LA HORA

Concretamente pedirla era un clásico allá por el periodo pretrcnologico. Los críos lo hacíamos antes de que nos compraran el Casio en la comunión. Ese Casio que ajustábamos con las señales horarias del telediario o la radio. Lo que te permita deshacer disputas cuando dos de los relojes de los miembros de la cuadrilla no coincidían. Es que lo he puesto en hora con los pitidos del parte, contestabas ufano.

Esa interlocución  servía  para unir generaciones. La de los críos que la preguntábamos y los mayores que nos contestaban (para un crío todo el que no es crío es mayor o viejo si es muy mayor).

Preguntabas educado la hora y te contestaban, eres el hijo de Maite?. Y luego le decían a tu ama que les habías preguntado la hora muy educadamente, lo que le hacía pensar  que el dinero que empleaba en el Sagrado Corazón era, en el fondo, una buena inversión.

Por lo menos en Gernika había distintas modalidades de relojes. La juventud gastaba digitales, sobre todo, el Casio que hizo furor en los ochenta. El colmo de la estupidez era uno con función calculadora que era como colgarse del brazo una tableta de chocolate, que incorporaba un teclado numérico  inaccesible, por si te daba por despejar la fórmula del pi al cuadrado. Chuleabas de ingenio pero lo jubiladas el día en el que dejabas marcado al defensa del equipo contrario.

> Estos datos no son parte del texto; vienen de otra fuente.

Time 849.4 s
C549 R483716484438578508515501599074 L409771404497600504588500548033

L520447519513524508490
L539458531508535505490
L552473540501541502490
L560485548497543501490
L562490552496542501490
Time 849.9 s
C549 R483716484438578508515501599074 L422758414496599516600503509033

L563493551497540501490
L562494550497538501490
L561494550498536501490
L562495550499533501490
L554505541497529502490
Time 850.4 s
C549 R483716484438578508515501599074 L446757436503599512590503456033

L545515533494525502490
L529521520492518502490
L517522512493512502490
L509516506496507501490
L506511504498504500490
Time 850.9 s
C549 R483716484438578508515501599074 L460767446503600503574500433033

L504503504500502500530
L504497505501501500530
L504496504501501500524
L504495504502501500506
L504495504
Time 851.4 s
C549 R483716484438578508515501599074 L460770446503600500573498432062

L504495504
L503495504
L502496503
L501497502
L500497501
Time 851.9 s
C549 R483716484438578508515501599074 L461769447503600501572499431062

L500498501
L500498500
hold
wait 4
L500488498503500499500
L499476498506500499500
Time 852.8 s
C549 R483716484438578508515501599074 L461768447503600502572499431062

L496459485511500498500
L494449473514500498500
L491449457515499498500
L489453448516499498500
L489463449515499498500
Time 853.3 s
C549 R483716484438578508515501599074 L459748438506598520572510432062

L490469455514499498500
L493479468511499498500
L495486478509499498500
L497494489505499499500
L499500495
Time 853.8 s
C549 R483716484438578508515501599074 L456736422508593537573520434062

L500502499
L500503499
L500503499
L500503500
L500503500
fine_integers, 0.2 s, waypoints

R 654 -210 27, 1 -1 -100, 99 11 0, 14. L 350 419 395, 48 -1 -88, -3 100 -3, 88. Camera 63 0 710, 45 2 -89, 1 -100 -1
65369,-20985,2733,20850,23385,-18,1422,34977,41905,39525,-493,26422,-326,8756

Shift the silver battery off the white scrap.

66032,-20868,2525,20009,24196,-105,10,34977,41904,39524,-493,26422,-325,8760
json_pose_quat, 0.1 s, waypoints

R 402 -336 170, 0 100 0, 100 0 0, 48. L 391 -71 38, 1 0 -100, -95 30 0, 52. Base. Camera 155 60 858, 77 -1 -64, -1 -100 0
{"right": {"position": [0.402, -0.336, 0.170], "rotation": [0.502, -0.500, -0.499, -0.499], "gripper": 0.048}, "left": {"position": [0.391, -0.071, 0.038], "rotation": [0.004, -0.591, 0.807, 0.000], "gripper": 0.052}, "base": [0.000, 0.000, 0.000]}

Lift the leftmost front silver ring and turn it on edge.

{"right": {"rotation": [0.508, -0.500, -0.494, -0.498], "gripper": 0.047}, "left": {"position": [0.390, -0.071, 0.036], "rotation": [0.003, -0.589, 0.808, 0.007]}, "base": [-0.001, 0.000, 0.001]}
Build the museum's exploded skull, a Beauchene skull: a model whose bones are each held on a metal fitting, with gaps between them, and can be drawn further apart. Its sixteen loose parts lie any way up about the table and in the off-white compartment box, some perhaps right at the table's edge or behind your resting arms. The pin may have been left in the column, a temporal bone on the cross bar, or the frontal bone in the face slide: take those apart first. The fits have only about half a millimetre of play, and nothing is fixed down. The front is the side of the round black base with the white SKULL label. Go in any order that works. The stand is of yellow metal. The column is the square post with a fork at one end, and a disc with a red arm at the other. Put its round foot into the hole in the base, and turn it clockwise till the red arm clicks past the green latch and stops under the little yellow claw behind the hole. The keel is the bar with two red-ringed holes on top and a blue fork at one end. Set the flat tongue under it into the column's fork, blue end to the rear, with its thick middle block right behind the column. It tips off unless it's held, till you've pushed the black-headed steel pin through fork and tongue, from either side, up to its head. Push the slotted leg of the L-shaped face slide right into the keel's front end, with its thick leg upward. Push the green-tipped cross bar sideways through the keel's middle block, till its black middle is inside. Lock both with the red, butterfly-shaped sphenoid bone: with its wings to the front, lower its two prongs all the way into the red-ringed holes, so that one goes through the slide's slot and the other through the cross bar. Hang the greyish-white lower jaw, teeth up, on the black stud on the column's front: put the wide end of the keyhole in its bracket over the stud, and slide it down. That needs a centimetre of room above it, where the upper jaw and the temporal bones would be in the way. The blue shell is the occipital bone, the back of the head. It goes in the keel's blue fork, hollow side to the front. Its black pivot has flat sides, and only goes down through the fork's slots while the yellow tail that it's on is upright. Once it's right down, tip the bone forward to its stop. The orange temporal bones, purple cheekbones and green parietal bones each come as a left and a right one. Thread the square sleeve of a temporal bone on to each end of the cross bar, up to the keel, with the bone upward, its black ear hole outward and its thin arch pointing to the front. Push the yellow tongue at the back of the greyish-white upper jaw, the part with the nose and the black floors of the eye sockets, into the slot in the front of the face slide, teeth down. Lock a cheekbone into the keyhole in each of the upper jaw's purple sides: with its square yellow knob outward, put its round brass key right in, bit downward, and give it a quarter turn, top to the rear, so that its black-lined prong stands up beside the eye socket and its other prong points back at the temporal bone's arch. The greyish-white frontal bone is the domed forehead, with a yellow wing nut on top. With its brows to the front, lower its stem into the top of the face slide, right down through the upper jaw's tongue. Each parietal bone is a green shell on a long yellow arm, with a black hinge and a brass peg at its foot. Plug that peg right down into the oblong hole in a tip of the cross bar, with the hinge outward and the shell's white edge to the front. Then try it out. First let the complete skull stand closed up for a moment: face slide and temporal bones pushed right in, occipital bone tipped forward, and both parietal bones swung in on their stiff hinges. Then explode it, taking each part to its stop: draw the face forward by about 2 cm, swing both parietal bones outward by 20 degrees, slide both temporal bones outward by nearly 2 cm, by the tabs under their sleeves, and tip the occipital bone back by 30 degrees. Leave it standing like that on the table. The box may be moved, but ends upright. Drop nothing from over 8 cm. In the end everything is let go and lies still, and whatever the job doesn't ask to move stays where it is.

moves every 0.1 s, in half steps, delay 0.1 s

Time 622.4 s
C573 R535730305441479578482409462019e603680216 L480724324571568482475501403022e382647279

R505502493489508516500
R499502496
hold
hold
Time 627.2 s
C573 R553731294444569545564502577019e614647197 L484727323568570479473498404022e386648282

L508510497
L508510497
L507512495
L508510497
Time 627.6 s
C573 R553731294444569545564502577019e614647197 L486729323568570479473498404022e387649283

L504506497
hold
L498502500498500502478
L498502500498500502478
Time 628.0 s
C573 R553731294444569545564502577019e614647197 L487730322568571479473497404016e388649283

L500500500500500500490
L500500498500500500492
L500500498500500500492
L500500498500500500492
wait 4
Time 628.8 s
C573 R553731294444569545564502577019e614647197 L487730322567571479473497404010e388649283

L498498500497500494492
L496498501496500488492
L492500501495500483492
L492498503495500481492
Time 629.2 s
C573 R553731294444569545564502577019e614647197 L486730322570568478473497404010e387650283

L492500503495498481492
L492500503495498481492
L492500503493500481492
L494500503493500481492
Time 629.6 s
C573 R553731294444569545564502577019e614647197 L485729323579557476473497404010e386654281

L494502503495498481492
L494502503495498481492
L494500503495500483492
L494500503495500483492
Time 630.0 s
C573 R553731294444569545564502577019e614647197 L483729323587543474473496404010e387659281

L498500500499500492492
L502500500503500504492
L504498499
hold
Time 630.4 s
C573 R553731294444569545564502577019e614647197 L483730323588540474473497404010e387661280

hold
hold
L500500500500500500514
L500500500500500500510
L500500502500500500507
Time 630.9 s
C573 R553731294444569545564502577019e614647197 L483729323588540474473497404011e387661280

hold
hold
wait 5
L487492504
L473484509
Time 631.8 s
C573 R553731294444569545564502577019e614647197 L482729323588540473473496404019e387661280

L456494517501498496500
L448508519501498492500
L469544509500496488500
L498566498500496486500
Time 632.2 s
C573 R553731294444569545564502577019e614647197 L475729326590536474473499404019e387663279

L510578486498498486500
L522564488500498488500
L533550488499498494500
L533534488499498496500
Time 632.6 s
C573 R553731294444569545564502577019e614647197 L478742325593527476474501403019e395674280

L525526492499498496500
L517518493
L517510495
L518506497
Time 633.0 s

Y los viejos de agujas, con correa de piel de cocodrilo, de esa que se cuarteaba y pedía banquillo al de seis meses. Entonces, tu aita se dirigía marcial a la joyería a buscar sustituto en el muestrario.

Aquí se daba el caso de un legado generacional, por el que el el reloj del abuelo iba rolando de padres a hijos como si fuera un fetiche. Solían ser ejemplares clásicos, de esfera de color ocre y agujas doradas. Modelos que no hacían concesiones a lo ornamental. Siempre guardaban una leyenda detrás del estilo de tu abuelo se fugó del penal del Dueso reflectando la luz con la esfera. Duraban hasta que el relojero advertía que los recambios había que traerlos de Nueva Caledonia con los que, como tantas veces en la vida, lo crematístico se imponía a lo emocional.

Los de mujer eran de dos tipos., O un hierrajo rígido con pinta de sortija ful de pasamanería o el que me ha recordado Chica9. Un camafeo que se colgaba al cuello y que guardaba  en el envés la foto de un antepasado que daba yuyu. En ambos casos con esfera diminuta, como si el género femenino no sufriera miopía. Salvo irredentas o amantes incondicionales del Limpiametales Netol, no soportaban una docena de puestas.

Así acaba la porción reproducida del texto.